Mexican lender Banorte cuts 2025 profit guidance after digital bank sale

Grupo Financiero Banorte Sab De Cv Class ONovember 4, 20254
Mexican lender Banorte cuts 2025 profit guidance after digital bank sale

About this update from Grupo Financiero Banorte Sab De Cv Class O

By Natalia Siniawski Mexican lender Banorte BMV:GFNORTE/O cut its 2025 net income outlook as it reported its third-quarter results on Tuesday, in which it posted a 9% profit dip partly because of the divestment of its digital bank Bineo, as well as a riskier loan book.Banorte, which owns one of the country's largest banks and pension funds, lowered its 2025 net income guidance to 58.2-59.2 billion pesos ($3.17-$3.22 billion) from an earlier level of 59.6-62.1 billion pesos and revised its return on equity to 22%-23% from 21.5%-23%, citing the impairment of Bineo. Banorte agreed to sell its digital bank unit Bineo to financial technology firm Klar in September, as part of a larger overhaul of its digital strategy.
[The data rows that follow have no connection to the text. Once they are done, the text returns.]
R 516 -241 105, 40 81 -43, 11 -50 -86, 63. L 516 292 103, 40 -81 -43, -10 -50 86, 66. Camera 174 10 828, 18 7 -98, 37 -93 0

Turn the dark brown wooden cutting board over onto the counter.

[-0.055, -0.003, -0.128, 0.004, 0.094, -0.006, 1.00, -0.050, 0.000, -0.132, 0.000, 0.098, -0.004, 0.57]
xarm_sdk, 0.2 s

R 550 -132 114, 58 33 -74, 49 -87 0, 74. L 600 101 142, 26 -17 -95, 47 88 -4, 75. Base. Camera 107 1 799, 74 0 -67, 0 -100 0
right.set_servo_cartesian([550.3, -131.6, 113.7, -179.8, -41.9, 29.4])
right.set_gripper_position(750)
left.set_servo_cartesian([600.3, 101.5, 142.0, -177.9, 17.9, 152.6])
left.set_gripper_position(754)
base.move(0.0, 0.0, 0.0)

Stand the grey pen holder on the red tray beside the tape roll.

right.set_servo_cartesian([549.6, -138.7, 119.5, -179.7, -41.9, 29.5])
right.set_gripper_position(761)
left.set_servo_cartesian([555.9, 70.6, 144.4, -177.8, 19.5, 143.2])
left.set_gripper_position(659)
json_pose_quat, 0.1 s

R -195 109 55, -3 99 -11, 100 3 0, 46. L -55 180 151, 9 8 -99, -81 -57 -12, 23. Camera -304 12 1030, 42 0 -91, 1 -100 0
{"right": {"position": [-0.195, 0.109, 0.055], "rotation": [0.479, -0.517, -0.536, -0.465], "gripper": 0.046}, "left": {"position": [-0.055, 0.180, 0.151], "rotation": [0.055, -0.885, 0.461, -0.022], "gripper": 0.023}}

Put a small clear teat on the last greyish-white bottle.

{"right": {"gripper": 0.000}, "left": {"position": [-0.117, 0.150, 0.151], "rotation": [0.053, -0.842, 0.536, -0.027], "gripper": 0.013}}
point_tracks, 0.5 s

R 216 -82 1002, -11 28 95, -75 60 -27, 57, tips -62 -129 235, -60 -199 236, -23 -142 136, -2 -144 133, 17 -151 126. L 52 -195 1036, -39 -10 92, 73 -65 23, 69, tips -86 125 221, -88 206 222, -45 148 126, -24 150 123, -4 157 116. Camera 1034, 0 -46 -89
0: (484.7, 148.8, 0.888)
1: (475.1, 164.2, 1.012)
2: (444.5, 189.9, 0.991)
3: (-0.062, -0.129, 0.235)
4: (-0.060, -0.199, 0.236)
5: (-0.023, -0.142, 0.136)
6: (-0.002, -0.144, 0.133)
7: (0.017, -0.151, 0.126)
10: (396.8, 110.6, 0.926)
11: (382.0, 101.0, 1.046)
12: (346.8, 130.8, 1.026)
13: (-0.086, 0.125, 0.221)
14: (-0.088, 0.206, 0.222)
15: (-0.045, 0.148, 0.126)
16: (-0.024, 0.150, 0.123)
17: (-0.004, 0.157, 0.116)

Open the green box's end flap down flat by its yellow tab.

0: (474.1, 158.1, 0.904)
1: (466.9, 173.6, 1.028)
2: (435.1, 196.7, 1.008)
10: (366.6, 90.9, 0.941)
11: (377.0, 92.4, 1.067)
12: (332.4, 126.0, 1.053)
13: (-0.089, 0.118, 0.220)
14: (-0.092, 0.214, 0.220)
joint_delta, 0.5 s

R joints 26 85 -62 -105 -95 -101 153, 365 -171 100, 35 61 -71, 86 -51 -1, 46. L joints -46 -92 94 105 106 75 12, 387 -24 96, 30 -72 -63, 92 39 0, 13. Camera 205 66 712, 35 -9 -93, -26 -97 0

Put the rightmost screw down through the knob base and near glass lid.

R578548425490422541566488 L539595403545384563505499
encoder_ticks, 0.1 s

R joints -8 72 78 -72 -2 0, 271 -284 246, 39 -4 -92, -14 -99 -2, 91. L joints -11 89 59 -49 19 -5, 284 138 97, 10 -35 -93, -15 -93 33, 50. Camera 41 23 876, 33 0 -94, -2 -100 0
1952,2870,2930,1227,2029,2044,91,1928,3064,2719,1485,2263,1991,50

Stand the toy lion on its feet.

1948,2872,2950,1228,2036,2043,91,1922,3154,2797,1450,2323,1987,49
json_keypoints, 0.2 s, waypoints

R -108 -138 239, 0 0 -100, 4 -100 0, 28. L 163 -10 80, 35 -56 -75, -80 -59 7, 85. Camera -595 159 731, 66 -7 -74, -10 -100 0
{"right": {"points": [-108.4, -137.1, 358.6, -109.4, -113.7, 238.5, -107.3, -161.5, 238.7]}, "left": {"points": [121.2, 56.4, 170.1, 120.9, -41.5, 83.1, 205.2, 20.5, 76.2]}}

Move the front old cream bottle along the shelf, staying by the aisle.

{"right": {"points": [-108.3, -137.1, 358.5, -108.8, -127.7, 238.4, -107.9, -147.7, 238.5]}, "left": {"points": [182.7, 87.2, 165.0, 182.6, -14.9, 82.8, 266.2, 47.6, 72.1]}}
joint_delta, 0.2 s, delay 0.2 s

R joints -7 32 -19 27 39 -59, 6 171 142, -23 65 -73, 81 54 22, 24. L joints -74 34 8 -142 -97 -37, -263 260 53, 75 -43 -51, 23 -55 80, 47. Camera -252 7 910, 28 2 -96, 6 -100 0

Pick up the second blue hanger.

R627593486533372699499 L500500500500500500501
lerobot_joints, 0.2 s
The group recorded "an initial impairment loss" of 1.31 billion pesos from Bineo and de-consolidated the unit from its results. It also reported a new higher-risk Stage 3 commercial loan, prompting it to raise its provisions. The lender also widened its loan growth forecast to 6%-11% from 8%-11%, citing government loans. However, it edged up its net interest margin (NIM), a key profitability metric for banks, to 6.2%-6.5% from a prior forecast of 6.1%-6.4%. "We see Banorte's results as weak," analysts at Santander said. "We continue to note downside risk to consensus estimates in 2026 based on weaker-than-expected growth in 2025." RISKIER LOANS Banorte's net profit of 13.01 billion pesos ($710 million) fell short of an LSEG-compiled estimate of 14.44 billion pesos, while total revenue of 40.86 billion pesos beat a forecast of 39.67 billion pesos.Net interest income, the difference between what banks earn on loans and dole out in deposits, grew 2% year-over-year supported by a larger loan book, higher loan origination, a consumer-focused portfolio mix, and consistent funding cost optimization.Total provisions rose 57% in the quarter compared to a year earlier, largely due to higher reserves for the commercial loan that was classified as a higher-risk Stage 3 transaction. Third-quarter Stage 3 loans reached 16.75 billion pesos, up from 11.35 billion pesos a year earlier, primarily in the commercial and mortgage portfolios. Banorte said this was driven by isolated client cases rather than broader trends.Return on equity ended September at 20.1%, down from 22.9% a year earlier.($1 = 18.3694 Mexican pesos)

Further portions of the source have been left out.